Question

A solid sphere of mass 2 kg and radius 0.5 m rolls without slipping down an inclined plane of height 3 m. What is its speed at the bottom? (Take \( g = 9.8\, \text{m/s}^2 \))

• A. 6.48
• B. 8.40
• C. 10
• D. 9.64

Hint:

For rolling without slipping, total KE is $\frac{7}{10}mv^2$. Use $v = \sqrt{\frac{10gh}{7}}$ for a solid sphere.

Answer 1

The Correct Option is A

For a solid sphere undergoing rolling without slipping, total mechanical energy remains constant: \[ \text{Potential Energy} = \text{Translational KE} + \text{Rotational KE} \] At the apex, total energy is given by: \[ E = mgh \] At the base, the total energy is: \[ E = \frac{1}{2}mv^2 + \frac{1}{2}I\omega^2 \] For a solid sphere, the moment of inertia is \( I = \frac{2}{5}mr^2 \) and the angular velocity is \( \omega = \frac{v}{r} \).

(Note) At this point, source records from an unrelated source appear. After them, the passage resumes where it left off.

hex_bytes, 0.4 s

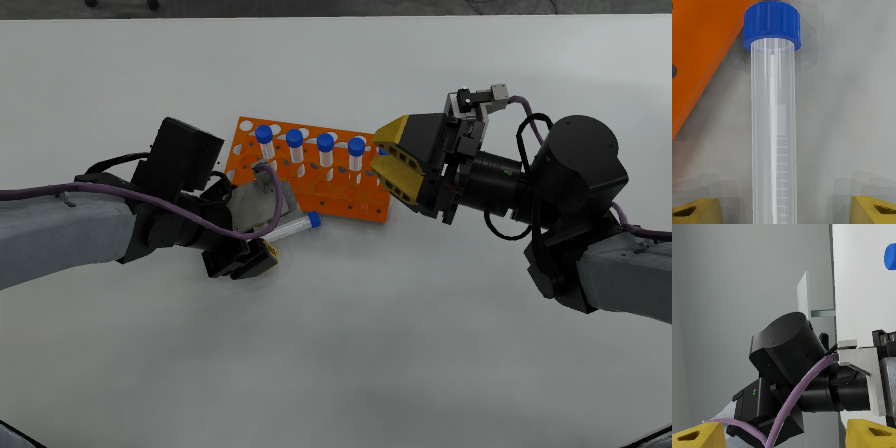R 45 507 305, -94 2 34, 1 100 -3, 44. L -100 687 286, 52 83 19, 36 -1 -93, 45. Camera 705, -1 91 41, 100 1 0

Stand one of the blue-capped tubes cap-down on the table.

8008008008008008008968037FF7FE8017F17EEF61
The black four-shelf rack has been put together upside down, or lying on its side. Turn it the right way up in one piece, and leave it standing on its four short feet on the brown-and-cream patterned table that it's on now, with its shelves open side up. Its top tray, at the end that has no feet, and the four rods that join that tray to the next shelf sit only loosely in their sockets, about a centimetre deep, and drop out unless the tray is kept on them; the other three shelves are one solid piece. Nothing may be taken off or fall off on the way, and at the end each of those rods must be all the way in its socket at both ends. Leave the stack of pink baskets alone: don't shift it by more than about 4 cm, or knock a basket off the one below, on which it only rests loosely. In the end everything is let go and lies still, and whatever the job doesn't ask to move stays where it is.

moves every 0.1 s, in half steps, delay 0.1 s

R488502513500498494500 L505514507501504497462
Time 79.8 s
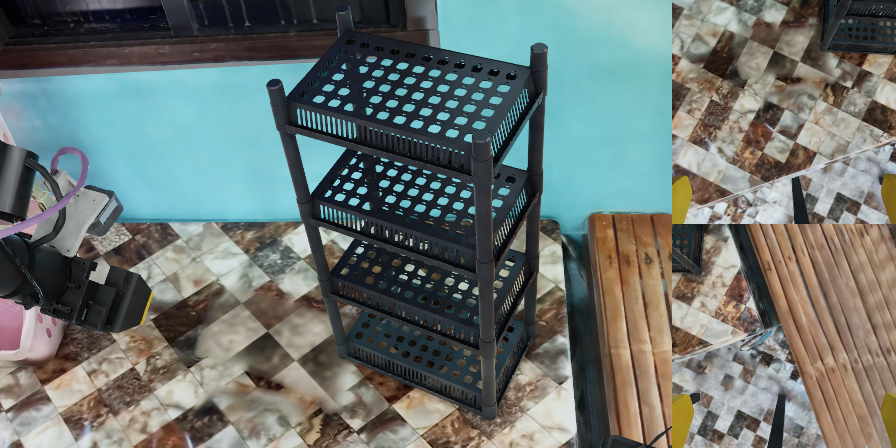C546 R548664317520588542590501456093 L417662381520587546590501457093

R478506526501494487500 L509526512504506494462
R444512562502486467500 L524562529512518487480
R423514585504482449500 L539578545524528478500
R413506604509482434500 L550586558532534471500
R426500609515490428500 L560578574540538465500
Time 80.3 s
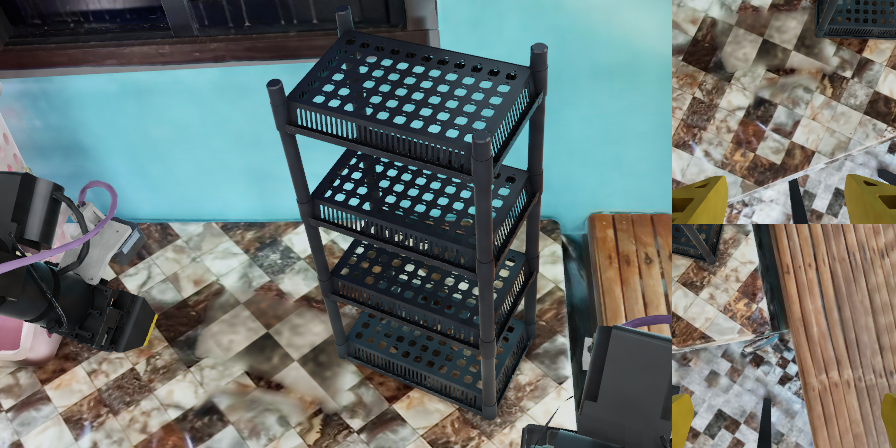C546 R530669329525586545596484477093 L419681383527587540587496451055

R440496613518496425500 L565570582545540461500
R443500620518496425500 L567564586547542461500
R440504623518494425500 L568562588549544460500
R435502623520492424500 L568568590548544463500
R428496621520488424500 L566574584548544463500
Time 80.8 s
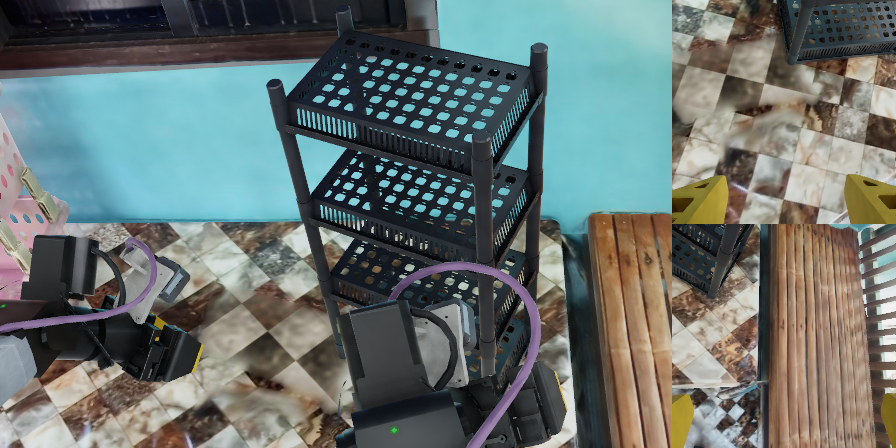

Substituting these values: \[ mgh = \frac{1}{2}mv^2 + \frac{1}{2} \cdot \frac{2}{5}mr^2 \cdot \left(\frac{v}{r}\right)^2 = \frac{1}{2}mv^2 + \frac{1}{5}mv^2 = \frac{7}{10}mv^2 \] This simplifies to: \[ mgh = \frac{7}{10}mv^2 \quad \Rightarrow \quad v^2 = \frac{10gh}{7} \] Using the values \( g = 9.8 \, \text{m/s}^2 \) and \( h = 3 \): \[ v^2 = \frac{10 \cdot 9.8 \cdot 3}{7} = \frac{294}{7} = 42 \quad \Rightarrow \quad v = \sqrt{42} \approx 6.48 \, \text{m/s} \] The final velocity calculation is: \[ v = \sqrt{\frac{10gh}{7}} = \sqrt{\frac{10 \cdot 9.8 \cdot 3}{7}} = \sqrt{42} \approx 6.48 \]